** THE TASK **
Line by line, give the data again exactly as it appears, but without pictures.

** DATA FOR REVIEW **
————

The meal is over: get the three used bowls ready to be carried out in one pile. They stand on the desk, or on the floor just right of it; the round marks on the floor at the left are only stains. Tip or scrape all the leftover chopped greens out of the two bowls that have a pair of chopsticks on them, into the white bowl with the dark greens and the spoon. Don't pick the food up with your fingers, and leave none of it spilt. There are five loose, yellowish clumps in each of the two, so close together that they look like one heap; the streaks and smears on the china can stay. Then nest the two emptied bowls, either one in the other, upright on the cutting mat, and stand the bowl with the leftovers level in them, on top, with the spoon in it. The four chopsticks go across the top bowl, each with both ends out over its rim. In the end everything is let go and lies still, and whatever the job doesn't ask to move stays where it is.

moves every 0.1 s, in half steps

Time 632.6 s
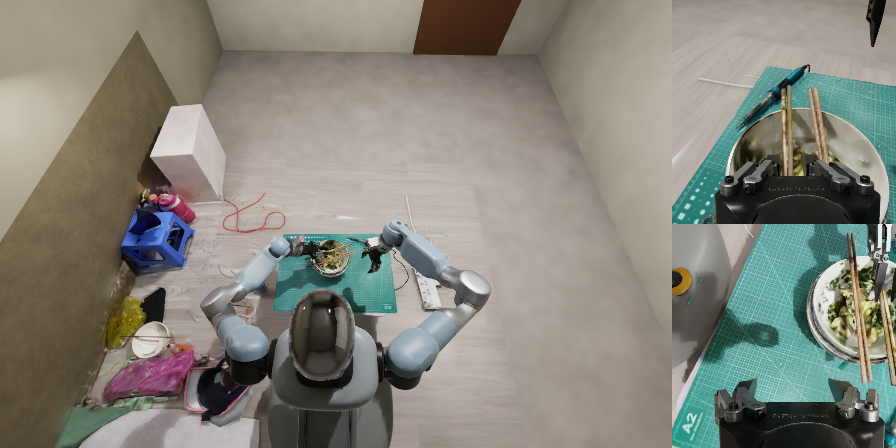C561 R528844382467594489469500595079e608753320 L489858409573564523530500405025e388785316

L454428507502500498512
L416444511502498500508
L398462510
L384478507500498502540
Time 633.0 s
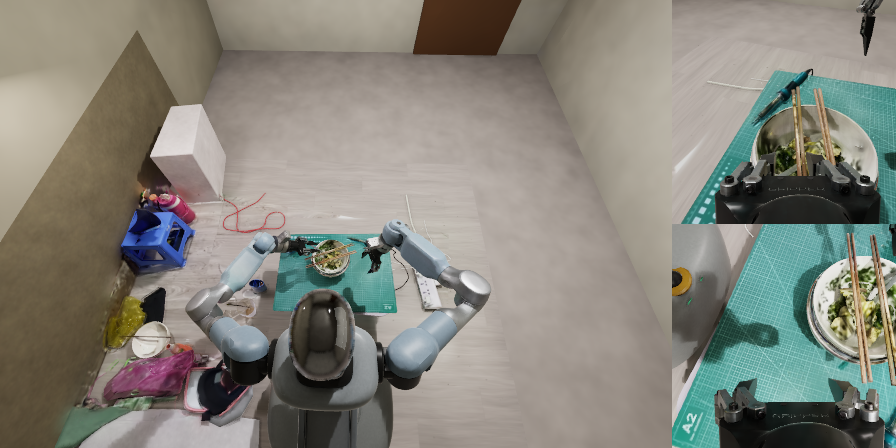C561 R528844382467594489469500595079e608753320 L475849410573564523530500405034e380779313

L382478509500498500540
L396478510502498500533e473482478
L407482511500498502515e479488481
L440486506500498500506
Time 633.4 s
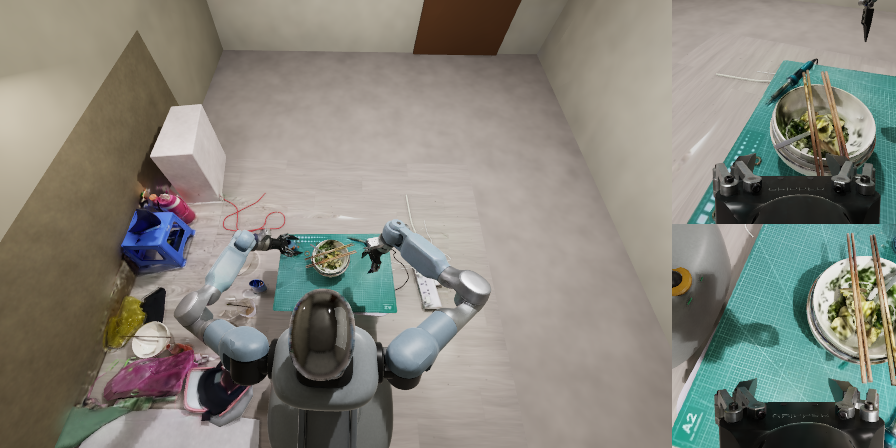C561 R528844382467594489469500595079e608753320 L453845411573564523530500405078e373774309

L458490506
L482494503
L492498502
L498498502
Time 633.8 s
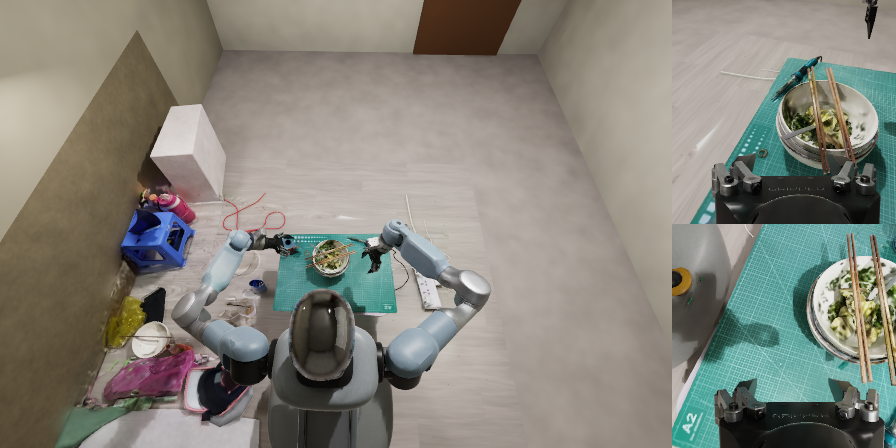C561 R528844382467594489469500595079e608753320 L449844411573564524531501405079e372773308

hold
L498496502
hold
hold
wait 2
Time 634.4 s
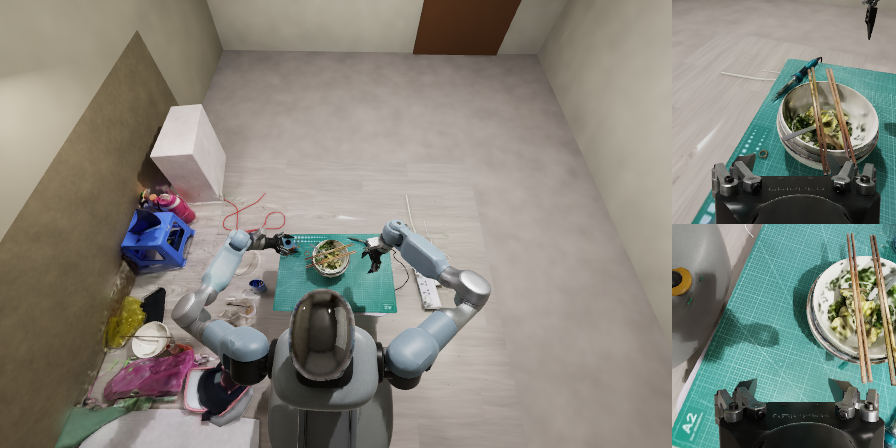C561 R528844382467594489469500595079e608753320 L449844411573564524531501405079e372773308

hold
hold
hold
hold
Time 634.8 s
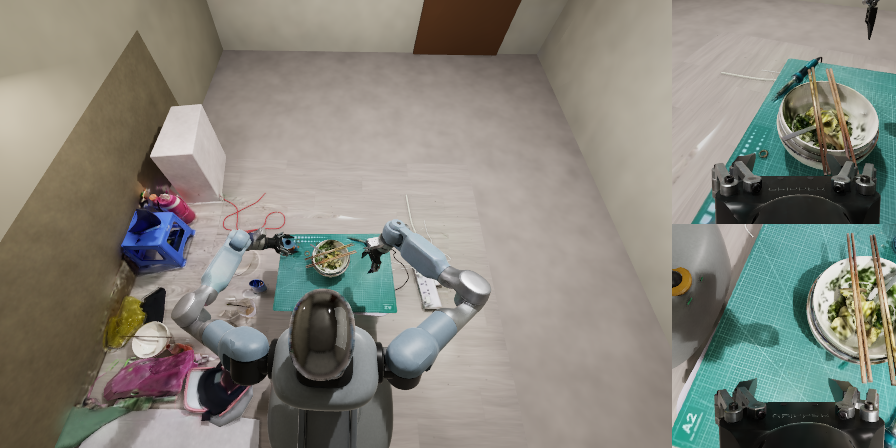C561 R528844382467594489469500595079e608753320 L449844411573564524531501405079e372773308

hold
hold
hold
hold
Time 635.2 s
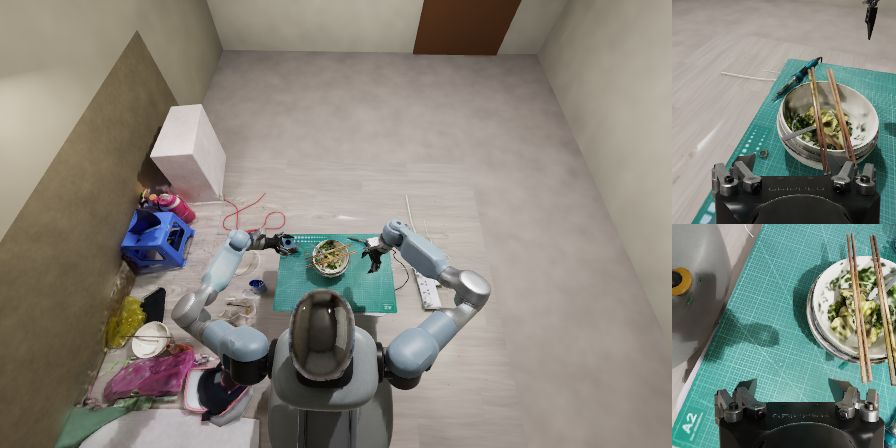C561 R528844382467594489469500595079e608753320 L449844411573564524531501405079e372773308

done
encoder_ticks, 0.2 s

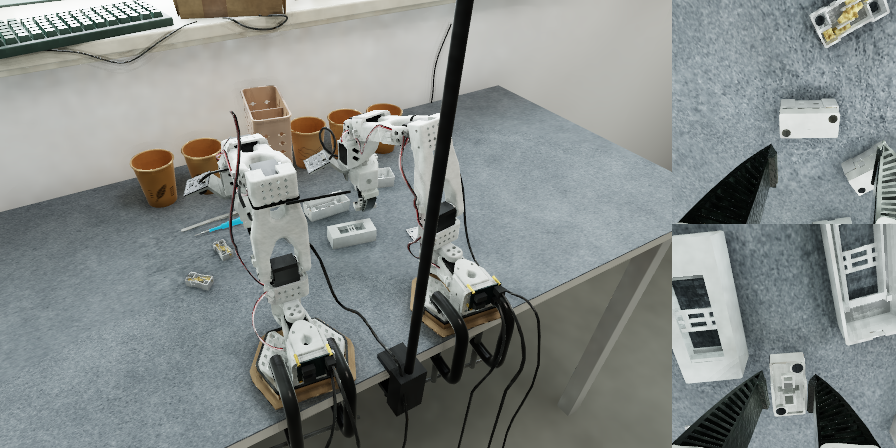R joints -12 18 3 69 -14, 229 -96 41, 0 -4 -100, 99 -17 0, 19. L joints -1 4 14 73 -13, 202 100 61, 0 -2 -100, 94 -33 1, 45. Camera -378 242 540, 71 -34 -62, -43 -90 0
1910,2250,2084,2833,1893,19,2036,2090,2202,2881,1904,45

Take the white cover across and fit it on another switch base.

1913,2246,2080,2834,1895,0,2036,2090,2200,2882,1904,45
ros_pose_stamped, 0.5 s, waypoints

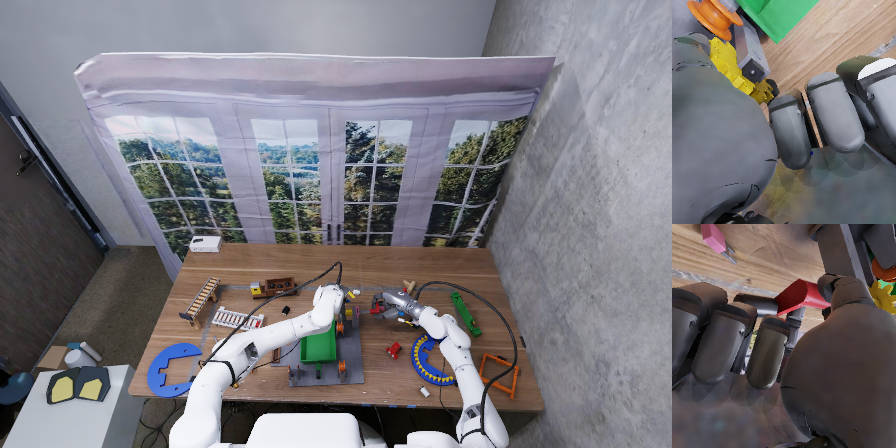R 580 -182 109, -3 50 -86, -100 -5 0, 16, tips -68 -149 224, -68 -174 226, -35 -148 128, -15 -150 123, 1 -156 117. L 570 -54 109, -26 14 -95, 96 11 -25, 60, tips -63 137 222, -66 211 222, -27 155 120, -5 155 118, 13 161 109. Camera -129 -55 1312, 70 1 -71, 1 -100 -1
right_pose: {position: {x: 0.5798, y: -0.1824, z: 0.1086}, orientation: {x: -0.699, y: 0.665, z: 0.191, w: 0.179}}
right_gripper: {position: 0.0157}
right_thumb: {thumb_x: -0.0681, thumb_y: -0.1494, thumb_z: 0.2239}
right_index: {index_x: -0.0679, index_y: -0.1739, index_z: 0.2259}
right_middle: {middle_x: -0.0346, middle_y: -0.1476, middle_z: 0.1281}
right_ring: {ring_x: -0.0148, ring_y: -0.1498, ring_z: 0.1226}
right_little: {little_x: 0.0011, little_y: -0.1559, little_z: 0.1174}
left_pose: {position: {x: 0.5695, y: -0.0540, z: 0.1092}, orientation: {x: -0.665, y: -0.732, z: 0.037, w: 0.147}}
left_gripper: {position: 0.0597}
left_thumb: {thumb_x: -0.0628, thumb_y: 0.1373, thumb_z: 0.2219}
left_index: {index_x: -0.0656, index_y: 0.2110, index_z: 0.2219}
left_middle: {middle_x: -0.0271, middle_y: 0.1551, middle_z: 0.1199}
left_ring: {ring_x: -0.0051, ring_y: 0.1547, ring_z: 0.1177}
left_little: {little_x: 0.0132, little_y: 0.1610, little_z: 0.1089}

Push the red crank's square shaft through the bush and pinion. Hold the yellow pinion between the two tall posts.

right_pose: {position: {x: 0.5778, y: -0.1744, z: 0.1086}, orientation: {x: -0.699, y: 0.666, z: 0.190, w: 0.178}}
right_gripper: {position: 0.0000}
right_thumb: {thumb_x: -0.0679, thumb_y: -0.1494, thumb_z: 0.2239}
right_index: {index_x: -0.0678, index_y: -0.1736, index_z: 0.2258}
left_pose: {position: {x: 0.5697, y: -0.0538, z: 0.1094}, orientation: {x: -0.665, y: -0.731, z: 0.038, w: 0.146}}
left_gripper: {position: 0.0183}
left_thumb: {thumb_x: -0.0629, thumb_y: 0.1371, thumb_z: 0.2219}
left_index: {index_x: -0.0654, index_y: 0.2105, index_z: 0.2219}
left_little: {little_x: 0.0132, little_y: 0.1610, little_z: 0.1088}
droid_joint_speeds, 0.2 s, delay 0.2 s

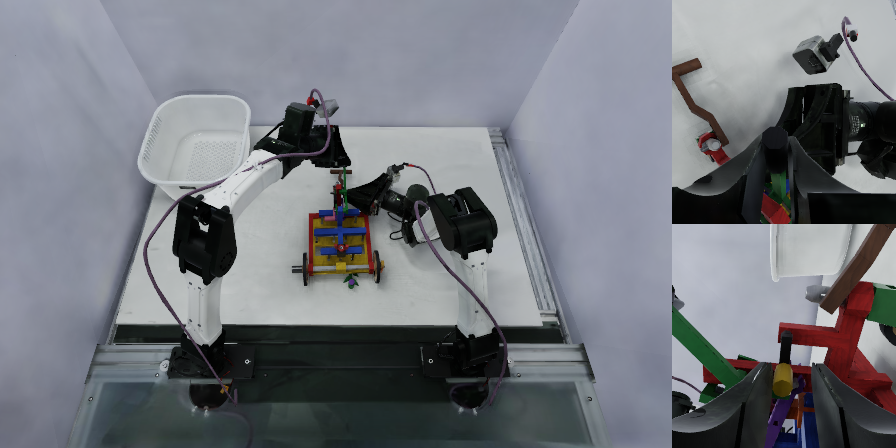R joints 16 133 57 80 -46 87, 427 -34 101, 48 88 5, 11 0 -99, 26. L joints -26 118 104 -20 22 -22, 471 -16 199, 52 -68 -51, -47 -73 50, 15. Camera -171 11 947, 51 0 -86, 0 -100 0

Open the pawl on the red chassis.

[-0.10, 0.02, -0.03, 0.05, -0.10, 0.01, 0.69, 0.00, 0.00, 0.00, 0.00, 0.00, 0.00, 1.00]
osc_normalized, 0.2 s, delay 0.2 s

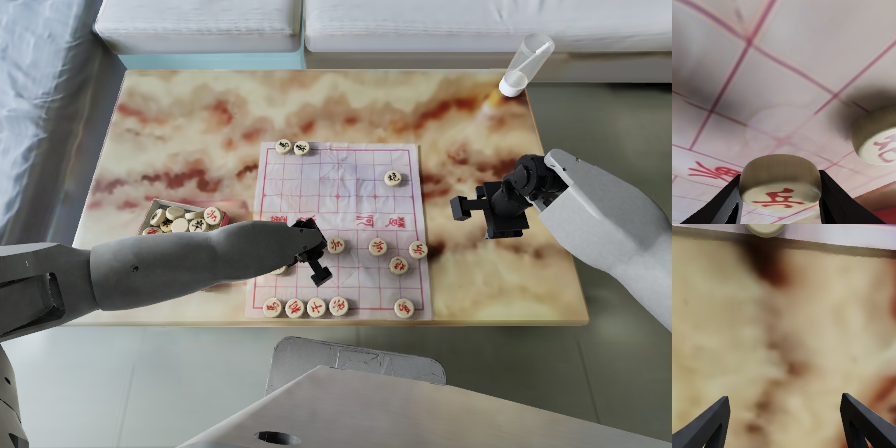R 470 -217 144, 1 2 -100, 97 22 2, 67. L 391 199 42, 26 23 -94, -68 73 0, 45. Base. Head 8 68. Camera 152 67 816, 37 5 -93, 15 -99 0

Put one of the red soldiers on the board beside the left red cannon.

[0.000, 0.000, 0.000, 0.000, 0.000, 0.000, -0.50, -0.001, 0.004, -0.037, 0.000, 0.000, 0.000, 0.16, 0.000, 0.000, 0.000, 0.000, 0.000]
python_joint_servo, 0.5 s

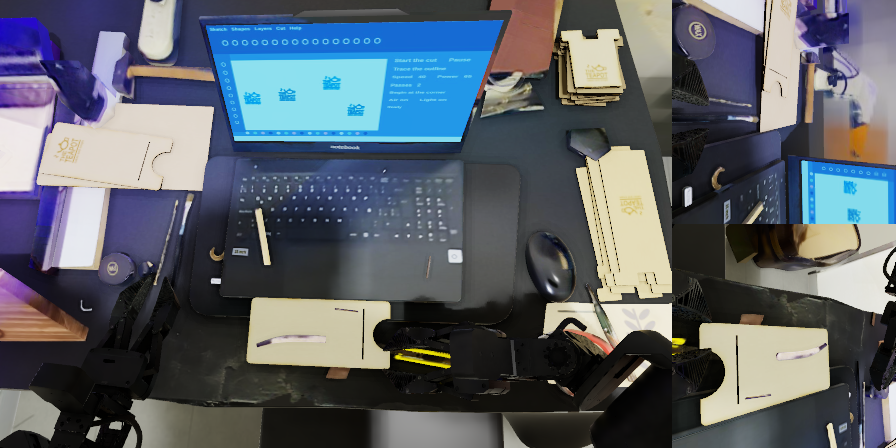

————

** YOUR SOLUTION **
The meal is over: get the three used bowls ready to be carried out in one pile. They stand on the desk, or on the floor just right of it; the round marks on the floor at the left are only stains. Tip or scrape all the leftover chopped greens out of the two bowls that have a pair of chopsticks on them, into the white bowl with the dark greens and the spoon. Don't pick the food up with your fingers, and leave none of it spilt. There are five loose, yellowish clumps in each of the two, so close together that they look like one heap; the streaks and smears on the china can stay. Then nest the two emptied bowls, either one in the other, upright on the cutting mat, and stand the bowl with the leftovers level in them, on top, with the spoon in it. The four chopsticks go across the top bowl, each with both ends out over its rim. In the end everything is let go and lies still, and whatever the job doesn't ask to move stays where it is.

moves every 0.1 s, in half steps

Time 632.6 s
C561 R528844382467594489469500595079e608753320 L489858409573564523530500405025e388785316

L454428507502500498512
L416444511502498500508
L398462510
L384478507500498502540
Time 633.0 s
C561 R528844382467594489469500595079e608753320 L475849410573564523530500405034e380779313

L382478509500498500540
L396478510502498500533e473482478
L407482511500498502515e479488481
L440486506500498500506
Time 633.4 s
C561 R528844382467594489469500595079e608753320 L453845411573564523530500405078e373774309

L458490506
L482494503
L492498502
L498498502
Time 633.8 s
C561 R528844382467594489469500595079e608753320 L449844411573564524531501405079e372773308

hold
L498496502
hold
hold
wait 2
Time 634.4 s
C561 R528844382467594489469500595079e608753320 L449844411573564524531501405079e372773308

hold
hold
hold
hold
Time 634.8 s
C561 R528844382467594489469500595079e608753320 L449844411573564524531501405079e372773308

hold
hold
hold
hold
Time 635.2 s
C561 R528844382467594489469500595079e608753320 L449844411573564524531501405079e372773308

done
encoder_ticks, 0.2 s

R joints -12 18 3 69 -14, 229 -96 41, 0 -4 -100, 99 -17 0, 19. L joints -1 4 14 73 -13, 202 100 61, 0 -2 -100, 94 -33 1, 45. Camera -378 242 540, 71 -34 -62, -43 -90 0
1910,2250,2084,2833,1893,19,2036,2090,2202,2881,1904,45

Take the white cover across and fit it on another switch base.

1913,2246,2080,2834,1895,0,2036,2090,2200,2882,1904,45
ros_pose_stamped, 0.5 s, waypoints

R 580 -182 109, -3 50 -86, -100 -5 0, 16, tips -68 -149 224, -68 -174 226, -35 -148 128, -15 -150 123, 1 -156 117. L 570 -54 109, -26 14 -95, 96 11 -25, 60, tips -63 137 222, -66 211 222, -27 155 120, -5 155 118, 13 161 109. Camera -129 -55 1312, 70 1 -71, 1 -100 -1
right_pose: {position: {x: 0.5798, y: -0.1824, z: 0.1086}, orientation: {x: -0.699, y: 0.665, z: 0.191, w: 0.179}}
right_gripper: {position: 0.0157}
right_thumb: {thumb_x: -0.0681, thumb_y: -0.1494, thumb_z: 0.2239}
right_index: {index_x: -0.0679, index_y: -0.1739, index_z: 0.2259}
right_middle: {middle_x: -0.0346, middle_y: -0.1476, middle_z: 0.1281}
right_ring: {ring_x: -0.0148, ring_y: -0.1498, ring_z: 0.1226}
right_little: {little_x: 0.0011, little_y: -0.1559, little_z: 0.1174}
left_pose: {position: {x: 0.5695, y: -0.0540, z: 0.1092}, orientation: {x: -0.665, y: -0.732, z: 0.037, w: 0.147}}
left_gripper: {position: 0.0597}
left_thumb: {thumb_x: -0.0628, thumb_y: 0.1373, thumb_z: 0.2219}
left_index: {index_x: -0.0656, index_y: 0.2110, index_z: 0.2219}
left_middle: {middle_x: -0.0271, middle_y: 0.1551, middle_z: 0.1199}
left_ring: {ring_x: -0.0051, ring_y: 0.1547, ring_z: 0.1177}
left_little: {little_x: 0.0132, little_y: 0.1610, little_z: 0.1089}

Push the red crank's square shaft through the bush and pinion. Hold the yellow pinion between the two tall posts.

right_pose: {position: {x: 0.5778, y: -0.1744, z: 0.1086}, orientation: {x: -0.699, y: 0.666, z: 0.190, w: 0.178}}
right_gripper: {position: 0.0000}
right_thumb: {thumb_x: -0.0679, thumb_y: -0.1494, thumb_z: 0.2239}
right_index: {index_x: -0.0678, index_y: -0.1736, index_z: 0.2258}
left_pose: {position: {x: 0.5697, y: -0.0538, z: 0.1094}, orientation: {x: -0.665, y: -0.731, z: 0.038, w: 0.146}}
left_gripper: {position: 0.0183}
left_thumb: {thumb_x: -0.0629, thumb_y: 0.1371, thumb_z: 0.2219}
left_index: {index_x: -0.0654, index_y: 0.2105, index_z: 0.2219}
left_little: {little_x: 0.0132, little_y: 0.1610, little_z: 0.1088}
droid_joint_speeds, 0.2 s, delay 0.2 s

R joints 16 133 57 80 -46 87, 427 -34 101, 48 88 5, 11 0 -99, 26. L joints -26 118 104 -20 22 -22, 471 -16 199, 52 -68 -51, -47 -73 50, 15. Camera -171 11 947, 51 0 -86, 0 -100 0

Open the pawl on the red chassis.

[-0.10, 0.02, -0.03, 0.05, -0.10, 0.01, 0.69, 0.00, 0.00, 0.00, 0.00, 0.00, 0.00, 1.00]
osc_normalized, 0.2 s, delay 0.2 s

R 470 -217 144, 1 2 -100, 97 22 2, 67. L 391 199 42, 26 23 -94, -68 73 0, 45. Base. Head 8 68. Camera 152 67 816, 37 5 -93, 15 -99 0

Put one of the red soldiers on the board beside the left red cannon.

[0.000, 0.000, 0.000, 0.000, 0.000, 0.000, -0.50, -0.001, 0.004, -0.037, 0.000, 0.000, 0.000, 0.16, 0.000, 0.000, 0.000, 0.000, 0.000]
python_joint_servo, 0.5 s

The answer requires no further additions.